On the role of music in her life

Another thing that I learned from my parents, who had pretty difficult, challenging lives, to put it mildly: I saw my parents use music to survive. They had to have that music. My mom had to sing and my dad had to go to church and he had to hear that music washing over him and through him. It wasn't a, "Oh, this is nice"; it was a, "I'm not going to make it if I don't have that." So I've felt that that's my job. That's how I think of what I do. I have to give people that lifeline, you know, that I saw my parents reach out for, and that I was taught to reach out for, and so that's what I aim to do. And I guess I don't feel like I can do that without that connection to the spirit.

YouTube

On doing a duet with her mother for the gospel song 'Higher Ground'

It had been my mom's dream to go off and be a singer in Nashville ... and keep in mind, my mom was born in 1918, so we're going way back there. She never made it, married my dad and had a bunch of kids instead. But [when] I did my first record, I brought her to Nashville and we got in the studio and I wanted her to sing that song with me. And the original plan was that she would harmonize with me — which, I don't know, the producer, everybody thought, that's how this should go, it's my record. So we get in there, we did that a bunch of times. Oh, it was just awful, it was awful. It just wouldn't work. Mom couldn't get with it, and we decided to just give up on it. We didn't say that, but we stopped and we were starting to leave the room, all the players were leaving, and my mom grabbed the lyrics. She said, "Let's get on in there," and she told the piano player what key to play it in. And she did the song, and we just followed her, and at the end, I don't know if you can hear it, but at the end, she says, "Now that was my key."
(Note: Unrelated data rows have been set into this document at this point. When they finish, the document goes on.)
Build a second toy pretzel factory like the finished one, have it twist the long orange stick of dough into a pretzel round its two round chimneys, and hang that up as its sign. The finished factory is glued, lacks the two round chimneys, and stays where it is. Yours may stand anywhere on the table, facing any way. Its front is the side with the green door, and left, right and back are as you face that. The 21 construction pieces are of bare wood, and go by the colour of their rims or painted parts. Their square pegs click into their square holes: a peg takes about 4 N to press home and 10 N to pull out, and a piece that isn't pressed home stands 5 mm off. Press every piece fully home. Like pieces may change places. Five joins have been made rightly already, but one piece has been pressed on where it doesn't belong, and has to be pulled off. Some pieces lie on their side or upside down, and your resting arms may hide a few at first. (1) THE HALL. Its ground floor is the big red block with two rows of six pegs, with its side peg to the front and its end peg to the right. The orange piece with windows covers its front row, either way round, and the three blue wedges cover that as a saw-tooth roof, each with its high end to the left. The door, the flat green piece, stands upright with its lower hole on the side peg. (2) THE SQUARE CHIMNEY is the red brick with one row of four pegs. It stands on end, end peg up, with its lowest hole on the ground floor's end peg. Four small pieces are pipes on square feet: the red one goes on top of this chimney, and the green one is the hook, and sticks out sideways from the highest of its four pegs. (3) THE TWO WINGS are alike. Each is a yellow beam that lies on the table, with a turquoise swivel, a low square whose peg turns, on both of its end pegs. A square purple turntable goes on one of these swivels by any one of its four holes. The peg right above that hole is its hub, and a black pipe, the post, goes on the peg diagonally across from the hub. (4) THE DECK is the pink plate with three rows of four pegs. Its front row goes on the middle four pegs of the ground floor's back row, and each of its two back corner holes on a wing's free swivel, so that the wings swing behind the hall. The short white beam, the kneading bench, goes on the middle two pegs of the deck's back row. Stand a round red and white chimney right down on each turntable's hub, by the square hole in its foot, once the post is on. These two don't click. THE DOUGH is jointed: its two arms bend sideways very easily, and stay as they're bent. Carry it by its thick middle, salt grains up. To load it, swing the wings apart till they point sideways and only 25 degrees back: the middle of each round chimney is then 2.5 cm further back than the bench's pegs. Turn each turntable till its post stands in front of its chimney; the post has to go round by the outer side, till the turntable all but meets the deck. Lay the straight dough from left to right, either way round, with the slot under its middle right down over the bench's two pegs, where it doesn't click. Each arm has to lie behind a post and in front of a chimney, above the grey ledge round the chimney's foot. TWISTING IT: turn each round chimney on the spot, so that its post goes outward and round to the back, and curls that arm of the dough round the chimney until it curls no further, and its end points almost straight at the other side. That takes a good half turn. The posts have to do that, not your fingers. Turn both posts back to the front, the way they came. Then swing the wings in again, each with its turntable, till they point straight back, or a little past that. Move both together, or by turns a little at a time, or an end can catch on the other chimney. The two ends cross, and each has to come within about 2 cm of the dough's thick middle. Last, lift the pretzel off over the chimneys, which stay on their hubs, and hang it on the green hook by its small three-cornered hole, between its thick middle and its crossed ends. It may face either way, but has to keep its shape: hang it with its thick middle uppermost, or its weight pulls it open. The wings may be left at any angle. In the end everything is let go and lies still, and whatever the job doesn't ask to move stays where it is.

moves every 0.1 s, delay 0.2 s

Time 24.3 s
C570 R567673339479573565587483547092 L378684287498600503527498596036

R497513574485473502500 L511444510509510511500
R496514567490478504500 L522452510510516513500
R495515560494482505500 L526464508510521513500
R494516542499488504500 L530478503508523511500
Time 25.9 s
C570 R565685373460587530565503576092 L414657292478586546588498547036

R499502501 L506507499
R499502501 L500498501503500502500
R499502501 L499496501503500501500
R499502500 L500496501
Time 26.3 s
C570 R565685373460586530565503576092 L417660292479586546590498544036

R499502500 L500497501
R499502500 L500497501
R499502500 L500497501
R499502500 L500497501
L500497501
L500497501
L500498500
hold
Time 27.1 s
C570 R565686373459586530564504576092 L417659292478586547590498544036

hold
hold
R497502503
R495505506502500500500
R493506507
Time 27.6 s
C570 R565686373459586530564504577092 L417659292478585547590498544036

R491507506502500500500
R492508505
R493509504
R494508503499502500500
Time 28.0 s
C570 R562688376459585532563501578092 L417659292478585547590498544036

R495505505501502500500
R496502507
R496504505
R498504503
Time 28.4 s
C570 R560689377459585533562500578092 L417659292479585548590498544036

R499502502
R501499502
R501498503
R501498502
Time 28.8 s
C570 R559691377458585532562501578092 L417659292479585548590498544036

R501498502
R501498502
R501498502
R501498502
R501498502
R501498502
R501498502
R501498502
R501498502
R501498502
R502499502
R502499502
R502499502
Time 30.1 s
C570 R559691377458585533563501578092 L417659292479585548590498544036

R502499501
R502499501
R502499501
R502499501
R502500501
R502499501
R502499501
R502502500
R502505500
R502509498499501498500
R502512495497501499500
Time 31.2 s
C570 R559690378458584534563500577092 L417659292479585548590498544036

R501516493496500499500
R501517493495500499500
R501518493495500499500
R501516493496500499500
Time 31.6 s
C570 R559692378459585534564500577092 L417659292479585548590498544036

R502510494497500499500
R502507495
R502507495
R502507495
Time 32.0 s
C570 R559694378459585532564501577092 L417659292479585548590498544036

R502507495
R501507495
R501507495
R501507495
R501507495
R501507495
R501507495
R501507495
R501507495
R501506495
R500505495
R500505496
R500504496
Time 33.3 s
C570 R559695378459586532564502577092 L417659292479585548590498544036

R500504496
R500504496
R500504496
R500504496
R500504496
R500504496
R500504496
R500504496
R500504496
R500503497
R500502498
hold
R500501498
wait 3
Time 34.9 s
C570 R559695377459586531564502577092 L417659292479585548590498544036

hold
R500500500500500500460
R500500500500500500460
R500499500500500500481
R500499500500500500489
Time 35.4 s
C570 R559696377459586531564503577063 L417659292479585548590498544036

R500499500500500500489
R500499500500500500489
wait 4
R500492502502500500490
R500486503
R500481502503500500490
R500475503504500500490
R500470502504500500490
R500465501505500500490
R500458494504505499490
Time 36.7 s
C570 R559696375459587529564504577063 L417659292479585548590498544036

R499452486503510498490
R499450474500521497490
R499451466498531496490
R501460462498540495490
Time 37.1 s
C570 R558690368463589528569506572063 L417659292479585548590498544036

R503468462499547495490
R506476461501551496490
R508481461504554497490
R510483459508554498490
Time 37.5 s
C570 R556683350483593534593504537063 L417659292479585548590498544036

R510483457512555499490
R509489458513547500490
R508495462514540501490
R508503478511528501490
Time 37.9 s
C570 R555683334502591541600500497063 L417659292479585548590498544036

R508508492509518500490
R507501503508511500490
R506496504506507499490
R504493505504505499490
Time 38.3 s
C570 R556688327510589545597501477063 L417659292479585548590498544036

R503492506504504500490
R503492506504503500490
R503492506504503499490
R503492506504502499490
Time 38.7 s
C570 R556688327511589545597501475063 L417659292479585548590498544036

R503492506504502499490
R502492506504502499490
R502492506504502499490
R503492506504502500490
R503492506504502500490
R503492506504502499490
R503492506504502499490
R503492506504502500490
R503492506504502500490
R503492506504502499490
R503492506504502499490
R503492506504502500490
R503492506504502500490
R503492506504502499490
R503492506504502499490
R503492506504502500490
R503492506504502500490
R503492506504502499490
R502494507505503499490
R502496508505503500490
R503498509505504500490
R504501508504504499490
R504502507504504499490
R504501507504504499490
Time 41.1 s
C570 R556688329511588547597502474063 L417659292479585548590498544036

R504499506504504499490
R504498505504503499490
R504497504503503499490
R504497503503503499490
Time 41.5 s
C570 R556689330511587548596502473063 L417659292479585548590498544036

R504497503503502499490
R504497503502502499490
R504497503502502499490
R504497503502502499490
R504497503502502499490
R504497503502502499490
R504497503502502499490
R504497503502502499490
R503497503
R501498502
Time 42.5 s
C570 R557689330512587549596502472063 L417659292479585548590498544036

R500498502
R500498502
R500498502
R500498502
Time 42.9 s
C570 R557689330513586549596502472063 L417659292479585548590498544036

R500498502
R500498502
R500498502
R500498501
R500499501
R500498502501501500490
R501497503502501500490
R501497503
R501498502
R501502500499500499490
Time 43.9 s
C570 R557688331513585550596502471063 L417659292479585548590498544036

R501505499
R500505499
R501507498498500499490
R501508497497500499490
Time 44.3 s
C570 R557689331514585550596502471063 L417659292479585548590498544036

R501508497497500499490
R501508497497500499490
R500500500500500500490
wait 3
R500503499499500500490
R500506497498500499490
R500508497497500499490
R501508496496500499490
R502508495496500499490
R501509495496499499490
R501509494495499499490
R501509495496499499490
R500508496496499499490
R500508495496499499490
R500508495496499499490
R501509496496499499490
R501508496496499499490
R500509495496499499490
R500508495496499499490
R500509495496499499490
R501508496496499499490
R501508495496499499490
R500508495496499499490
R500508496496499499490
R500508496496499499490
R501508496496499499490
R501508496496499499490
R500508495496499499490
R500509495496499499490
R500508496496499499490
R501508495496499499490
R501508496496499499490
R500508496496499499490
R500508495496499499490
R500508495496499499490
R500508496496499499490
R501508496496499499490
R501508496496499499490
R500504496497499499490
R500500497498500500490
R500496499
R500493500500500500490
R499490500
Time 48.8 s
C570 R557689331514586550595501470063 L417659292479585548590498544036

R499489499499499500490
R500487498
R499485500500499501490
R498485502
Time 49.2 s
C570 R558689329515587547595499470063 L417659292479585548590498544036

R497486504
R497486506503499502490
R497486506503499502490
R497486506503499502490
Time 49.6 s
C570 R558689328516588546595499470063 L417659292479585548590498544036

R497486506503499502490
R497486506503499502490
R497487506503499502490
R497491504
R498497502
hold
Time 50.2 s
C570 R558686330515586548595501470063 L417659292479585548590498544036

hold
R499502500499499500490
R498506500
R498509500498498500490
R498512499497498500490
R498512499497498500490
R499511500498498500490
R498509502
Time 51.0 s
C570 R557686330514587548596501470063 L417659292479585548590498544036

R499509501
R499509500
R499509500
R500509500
On leaving the church when she was 16

For a long time when I was growing up ... I made it my job to try to get my school friends saved. I thought, "Could there be any other priority?" I mean, if my friends are going to burn in the fiery furnace, how can I be thinking of anything else? I can't eat my lunch. So I took that really seriously, and I remember one day asking somebody at the church, "Well, I need some New Testaments to give to all the kids at school. That'll help them stay out of the fiery furnace," and I remember ... the person I asked kind of smiled at me ... like, "Oh, cute little kid," and I realized, you don't believe this stuff. So there was a lot of little things like that along the way that started heading me into another direction. And by the time I was 16, I didn't believe that story, that there was all this separation between me and all these other people in the world just because they didn't claim Jesus Christ as their personal savior. I didn't buy it, and I have to say, it wasn't my choice to not buy it, because it meant having to leave the church.

YouTube

On writing her first song, 'Our Town'

I remember passing through this little town that was your typical dead town there in the Midwest, a lot of boarded-up windows, little white buildings with peeling paint, all the life had gone right on out of it. And that was the first time in my life that I felt a song coming on like it wasn't just me trying to make something happen. It felt very different. I just started seeing all these visions of the life that had gone on there. So when I got down to my brother's house, I remember asking him if I could borrow his guitar, and I had promised I would bring it back on my next visit, and he was nice enough to let me. When I got home from that trip, it might've been a day or two later, I remember sitting down on the floor and I had had all those images in my mind. I guess my brain had been working ... on the trip, and next thing you know, this song came out, and it came out just exactly as it is now. It's one of those rare [songs] for me that I didn't have to fool around with or change. It was just there, and it was my first song.